Wenn die Körpertemperatur steigt, kann der Organismus mit einem starken Kältegefühl und unwillkürlichem Muskelzittern reagieren – die Rede ist von Schüttelfrost. Was Sie tun können, um die Beschwerden zu lindern und wann ein Arztbesuch wichtig ist, erfahren Sie hier.

Schüttelfrost – Kältegefühl und Muskelzittern

Schüttelfrost (medizinisch: Febris undularis) typischerweise als Vorbote von Fieber auf.

Denn diese Körperreaktion führt zum Anstieg der Körpertemperatur. Ziel ist es, einen bestimmten Sollwert zu erreichen, der zur Bekämpfung der Krankheitserreger notwendig ist. Die Muskeln ziehen sich dabei rasch zusammen, wobei Wärme produziert wird. Bis der vom Organismus angestrebte Sollwert erreicht ist, frieren wir.

Bei Schüttelfrost ist das Kältegefühl stark ausgeprägt, es kommt zu unkontrolliertem Muskelzittern am ganzen Körper. Die Betroffenen fühlen sich in der Regel matt und abgeschlagen, Kopf- und Gliederschmerzen können auftreten. Schüttelfrost hält in der Regel nur kurze Zeit an.

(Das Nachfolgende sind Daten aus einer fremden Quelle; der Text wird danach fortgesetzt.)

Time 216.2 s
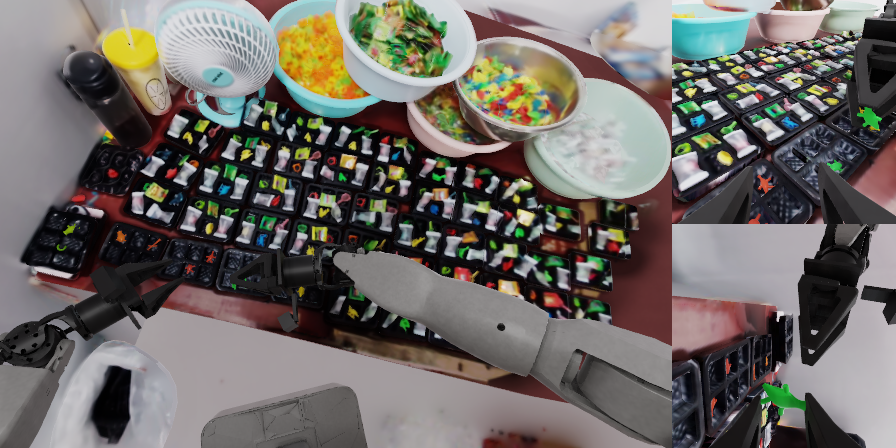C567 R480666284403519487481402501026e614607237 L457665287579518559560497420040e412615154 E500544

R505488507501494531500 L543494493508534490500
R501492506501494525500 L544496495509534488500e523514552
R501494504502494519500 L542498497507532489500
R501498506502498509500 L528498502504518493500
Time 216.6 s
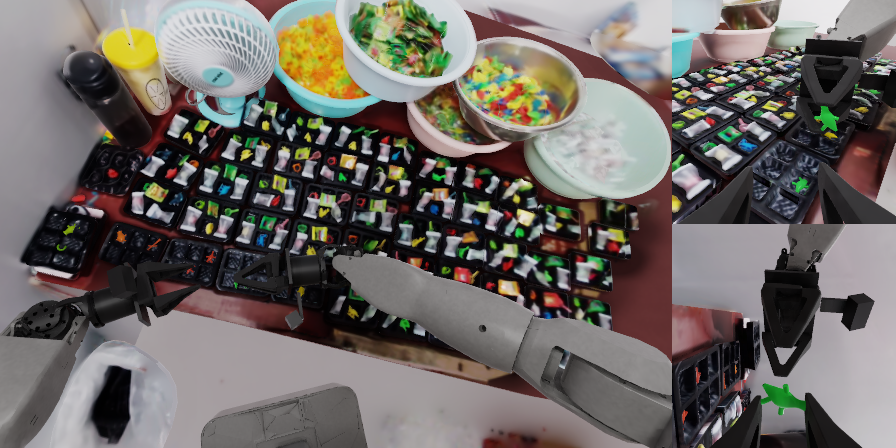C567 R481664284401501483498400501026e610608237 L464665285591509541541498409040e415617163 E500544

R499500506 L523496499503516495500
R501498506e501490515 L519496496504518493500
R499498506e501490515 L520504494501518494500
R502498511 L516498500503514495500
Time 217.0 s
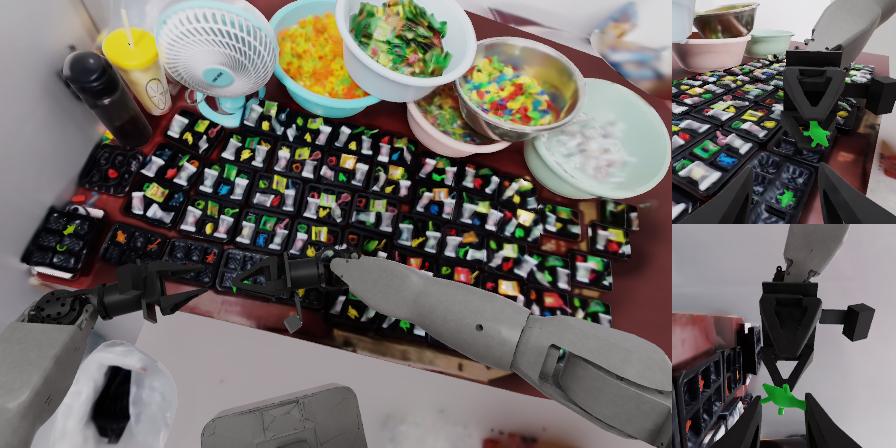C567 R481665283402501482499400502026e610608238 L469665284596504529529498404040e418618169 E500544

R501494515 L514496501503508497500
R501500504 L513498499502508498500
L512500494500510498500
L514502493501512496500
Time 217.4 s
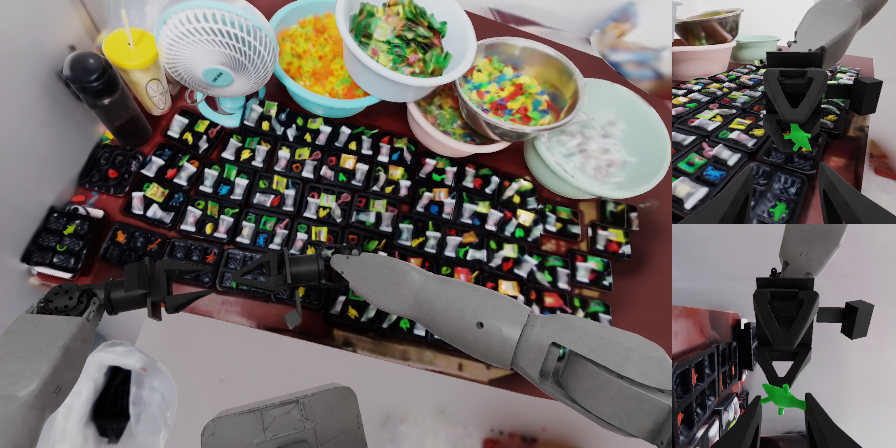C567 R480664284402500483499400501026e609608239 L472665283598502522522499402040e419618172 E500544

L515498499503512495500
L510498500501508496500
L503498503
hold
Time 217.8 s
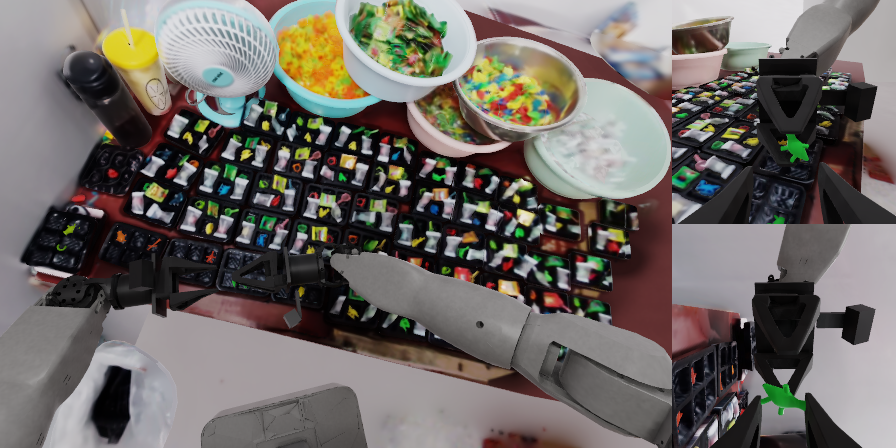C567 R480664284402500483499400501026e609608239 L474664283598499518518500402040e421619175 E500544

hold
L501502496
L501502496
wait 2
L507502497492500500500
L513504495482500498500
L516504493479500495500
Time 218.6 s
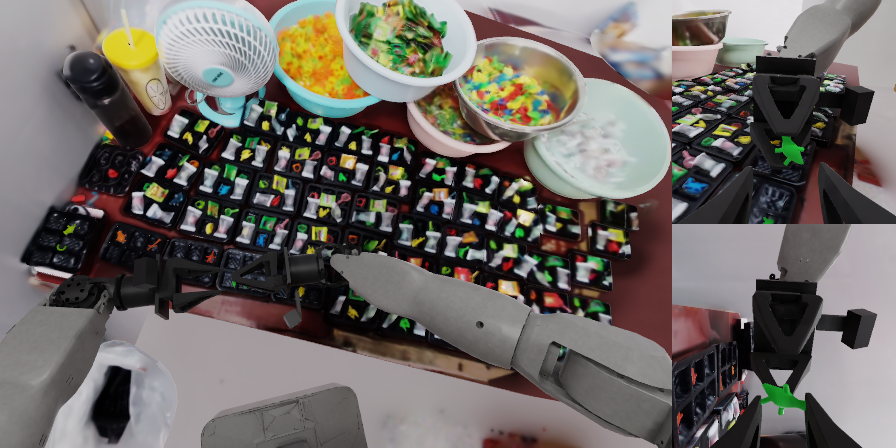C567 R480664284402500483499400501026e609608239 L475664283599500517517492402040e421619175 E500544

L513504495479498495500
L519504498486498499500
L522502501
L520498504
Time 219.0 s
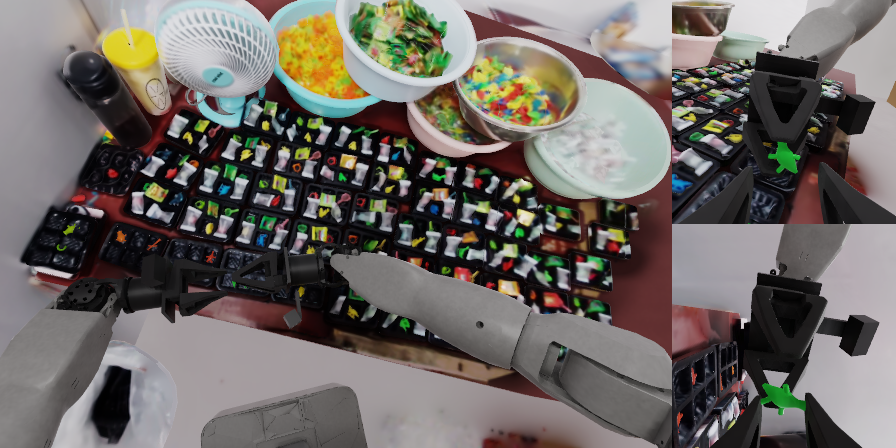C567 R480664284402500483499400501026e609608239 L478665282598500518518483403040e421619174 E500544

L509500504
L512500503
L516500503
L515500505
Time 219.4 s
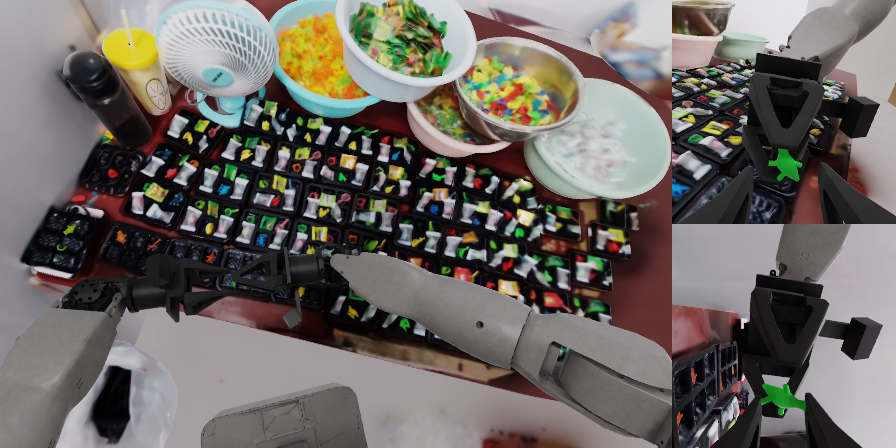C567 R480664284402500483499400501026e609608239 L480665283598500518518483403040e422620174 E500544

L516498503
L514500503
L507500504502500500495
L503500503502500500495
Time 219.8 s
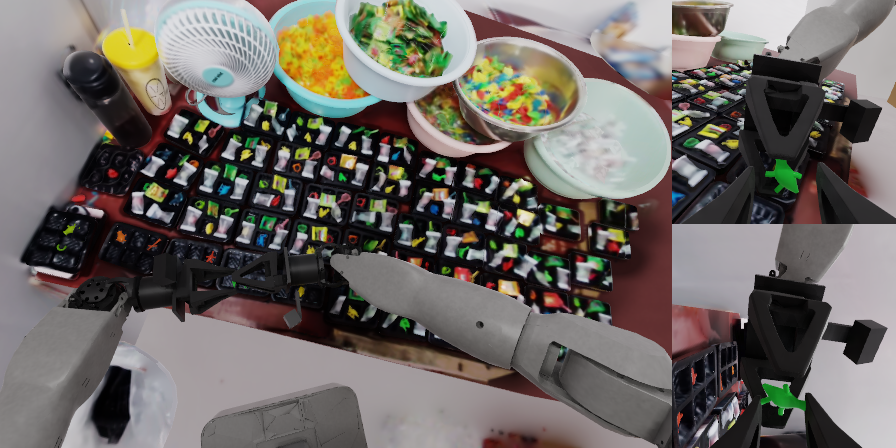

Rücksprache mit dem Arzt bei Schüttelfrost:

  • Hohes Fieber (über 39,5 Grad Celsius)
  • Stark ausgeprägtes Krankheitsgefühl
  • Unklare Begleitsymptome wie z. B. Magen-Darm-Beschwerden, Appetitlosigkeit
  • Schüttelfrost nach Aufenthalt in den Tropen

Wichtig zu wissen: Rasch ansteigendes Fieber kann bei kleinen Kindern (insbesondere im Alter von 6 Monaten bis 5 Jahren) zu einem Fieberkrampf führen. Bewusstlosigkeit, eine veränderte Atmung und eine Verkrampfung der Muskulatur sind typisch. Eltern sollten in diesem Fall Ruhe bewahren und den Notarzt verständigen. Sprechen Sie vorab mit Ihrem Kinderarzt über die richtigen Maßnahmen bei einem Fieberkrampf. Sollte Ihr Kind bereits einmal einen Fieberkrampf erlitten haben, ist es wichtig, die richtigen Notfallmedikamente griffbereit zu haben. Auch hierzu gilt: Lassen Sie sich von Ihrem Arzt beraten.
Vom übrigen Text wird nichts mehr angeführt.